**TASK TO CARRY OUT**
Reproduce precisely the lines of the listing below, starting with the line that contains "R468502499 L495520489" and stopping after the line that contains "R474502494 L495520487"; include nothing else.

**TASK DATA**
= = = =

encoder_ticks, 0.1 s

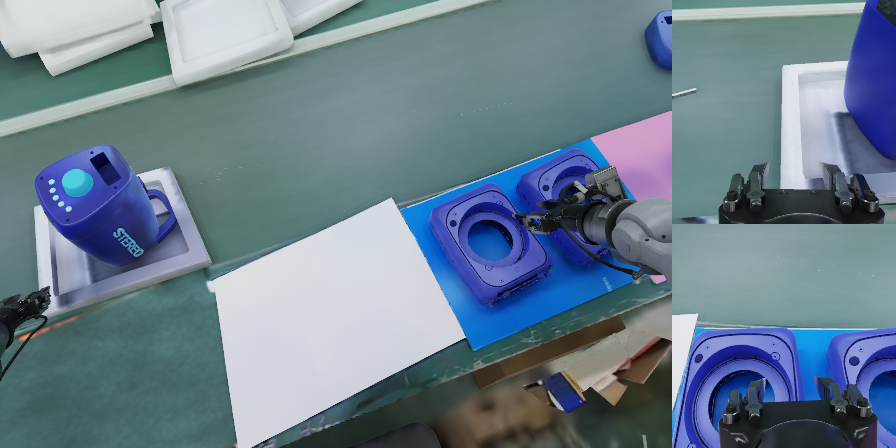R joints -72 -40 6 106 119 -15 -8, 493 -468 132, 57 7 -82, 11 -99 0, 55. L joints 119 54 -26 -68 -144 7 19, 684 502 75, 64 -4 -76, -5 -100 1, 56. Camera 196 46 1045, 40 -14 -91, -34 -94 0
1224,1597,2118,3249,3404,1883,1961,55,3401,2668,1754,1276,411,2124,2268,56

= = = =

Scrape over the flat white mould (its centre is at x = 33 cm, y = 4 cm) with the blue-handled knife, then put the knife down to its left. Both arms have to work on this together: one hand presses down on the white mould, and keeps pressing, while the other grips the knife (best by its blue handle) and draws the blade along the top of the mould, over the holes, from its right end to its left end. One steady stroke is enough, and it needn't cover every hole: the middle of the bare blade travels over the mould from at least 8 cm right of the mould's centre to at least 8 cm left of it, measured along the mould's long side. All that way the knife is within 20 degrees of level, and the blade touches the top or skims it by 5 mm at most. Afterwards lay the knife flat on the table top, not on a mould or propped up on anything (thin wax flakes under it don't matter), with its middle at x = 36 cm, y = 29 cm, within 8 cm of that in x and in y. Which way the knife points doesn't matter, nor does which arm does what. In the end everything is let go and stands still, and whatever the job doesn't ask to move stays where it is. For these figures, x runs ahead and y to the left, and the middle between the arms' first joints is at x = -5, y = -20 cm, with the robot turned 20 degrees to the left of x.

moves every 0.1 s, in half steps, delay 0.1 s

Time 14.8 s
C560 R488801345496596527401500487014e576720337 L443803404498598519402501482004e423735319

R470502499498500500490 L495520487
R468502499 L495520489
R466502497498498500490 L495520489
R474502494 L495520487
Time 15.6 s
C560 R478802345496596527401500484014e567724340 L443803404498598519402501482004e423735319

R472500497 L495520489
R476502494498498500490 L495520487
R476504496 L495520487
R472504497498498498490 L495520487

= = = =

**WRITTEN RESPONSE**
R468502499 L495520489
R466502497498498500490 L495520489
R474502494 L495520487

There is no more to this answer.